Forgetting is rarely dramatic. It does not arrive as an erasure — a sudden blank where memory used to be. It arrives as a slow shift in what seems worth remembering. The lessons that cost the previous generation dearly become, in the next generation, merely historical footnotes, and in the generation after that, the kind of thing that happened once, long ago, to different people in different circumstances, which is to say: the kind of thing that could not happen now.
This is not stupidity. It is the ordinary operation of a mind that must manage its attention budget. You cannot hold all of history’s warnings in active consideration at once; you would be paralysed. So you let the distant warnings fade to background and attend to the immediate. The problem is that the conditions for repetition are often assembled in the background, in the quiet period when the warning has faded and the crisis has not yet arrived.
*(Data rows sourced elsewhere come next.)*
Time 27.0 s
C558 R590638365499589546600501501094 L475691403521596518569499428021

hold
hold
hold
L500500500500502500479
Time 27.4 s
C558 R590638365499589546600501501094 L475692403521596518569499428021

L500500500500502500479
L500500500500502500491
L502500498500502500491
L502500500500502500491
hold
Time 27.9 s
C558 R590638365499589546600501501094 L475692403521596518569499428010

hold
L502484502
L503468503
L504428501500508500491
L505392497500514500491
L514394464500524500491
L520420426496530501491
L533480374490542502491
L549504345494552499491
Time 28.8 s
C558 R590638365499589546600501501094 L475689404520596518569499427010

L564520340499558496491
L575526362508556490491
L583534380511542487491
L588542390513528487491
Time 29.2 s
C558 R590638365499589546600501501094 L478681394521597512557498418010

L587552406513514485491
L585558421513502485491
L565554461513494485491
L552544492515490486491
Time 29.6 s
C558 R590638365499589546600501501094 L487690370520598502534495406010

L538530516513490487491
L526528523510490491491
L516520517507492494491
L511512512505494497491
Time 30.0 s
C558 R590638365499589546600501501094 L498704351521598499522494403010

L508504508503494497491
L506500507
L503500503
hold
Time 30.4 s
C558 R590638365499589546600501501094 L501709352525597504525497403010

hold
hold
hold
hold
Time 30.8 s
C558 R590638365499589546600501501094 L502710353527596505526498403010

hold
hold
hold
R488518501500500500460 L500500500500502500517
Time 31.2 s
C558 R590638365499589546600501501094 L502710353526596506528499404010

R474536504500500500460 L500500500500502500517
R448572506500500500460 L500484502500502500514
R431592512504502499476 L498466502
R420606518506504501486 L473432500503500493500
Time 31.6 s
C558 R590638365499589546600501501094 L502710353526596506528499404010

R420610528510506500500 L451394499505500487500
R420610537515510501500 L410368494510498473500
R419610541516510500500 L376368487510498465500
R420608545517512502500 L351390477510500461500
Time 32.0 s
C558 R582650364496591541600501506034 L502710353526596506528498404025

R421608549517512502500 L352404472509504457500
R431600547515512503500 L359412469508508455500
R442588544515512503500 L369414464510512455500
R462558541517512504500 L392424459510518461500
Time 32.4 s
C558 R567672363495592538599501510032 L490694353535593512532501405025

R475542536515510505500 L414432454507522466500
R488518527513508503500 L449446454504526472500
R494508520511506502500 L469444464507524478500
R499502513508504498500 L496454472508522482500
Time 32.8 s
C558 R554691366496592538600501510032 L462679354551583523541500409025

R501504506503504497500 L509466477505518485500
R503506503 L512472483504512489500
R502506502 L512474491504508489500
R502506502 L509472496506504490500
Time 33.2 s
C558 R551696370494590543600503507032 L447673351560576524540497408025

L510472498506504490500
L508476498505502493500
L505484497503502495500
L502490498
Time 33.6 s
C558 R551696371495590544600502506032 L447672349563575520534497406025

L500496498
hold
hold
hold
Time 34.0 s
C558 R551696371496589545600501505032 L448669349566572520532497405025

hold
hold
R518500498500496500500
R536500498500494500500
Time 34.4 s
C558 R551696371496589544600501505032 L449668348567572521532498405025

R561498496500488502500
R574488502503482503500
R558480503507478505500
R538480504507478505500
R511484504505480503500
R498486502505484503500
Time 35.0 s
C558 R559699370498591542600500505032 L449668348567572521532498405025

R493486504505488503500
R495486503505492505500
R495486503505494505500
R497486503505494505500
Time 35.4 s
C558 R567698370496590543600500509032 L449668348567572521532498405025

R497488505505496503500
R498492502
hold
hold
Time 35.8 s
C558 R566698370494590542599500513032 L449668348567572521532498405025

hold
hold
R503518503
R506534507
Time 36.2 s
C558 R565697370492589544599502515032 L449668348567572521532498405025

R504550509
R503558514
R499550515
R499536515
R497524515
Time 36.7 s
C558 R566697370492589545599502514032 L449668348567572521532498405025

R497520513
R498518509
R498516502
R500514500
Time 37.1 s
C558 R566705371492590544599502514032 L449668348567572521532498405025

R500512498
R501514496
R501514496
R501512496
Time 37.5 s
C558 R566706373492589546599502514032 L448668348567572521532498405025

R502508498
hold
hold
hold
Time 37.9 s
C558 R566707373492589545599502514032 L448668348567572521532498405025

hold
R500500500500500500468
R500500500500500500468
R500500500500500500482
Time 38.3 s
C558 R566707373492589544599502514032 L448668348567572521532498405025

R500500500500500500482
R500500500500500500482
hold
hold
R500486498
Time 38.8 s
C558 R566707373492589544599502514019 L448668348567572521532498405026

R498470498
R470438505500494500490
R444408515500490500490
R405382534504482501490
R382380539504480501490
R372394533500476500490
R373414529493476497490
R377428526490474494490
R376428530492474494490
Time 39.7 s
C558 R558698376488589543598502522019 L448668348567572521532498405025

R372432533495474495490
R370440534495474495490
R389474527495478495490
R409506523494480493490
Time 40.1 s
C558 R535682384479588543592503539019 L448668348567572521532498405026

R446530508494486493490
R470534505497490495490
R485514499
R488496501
The civilisations that have managed best are the ones that institutionalised remembrance — that built into their structures mechanisms for keeping certain hard-won lessons salient even when immediate experience no longer reinforced them. Not as nostalgia or ancestor-worship, but as a functional acknowledgement that the map of past disasters is one of the best guides available to where the new ones might form.
The alternative is to relearn. Relearning is expensive. Its cost is not paid by the generation that forgot but by the one that inherits the consequences of forgetting — which is one reason why each generation tends to believe it has finally escaped the repetitions that afflicted its predecessors, right up until it discovers that it has not.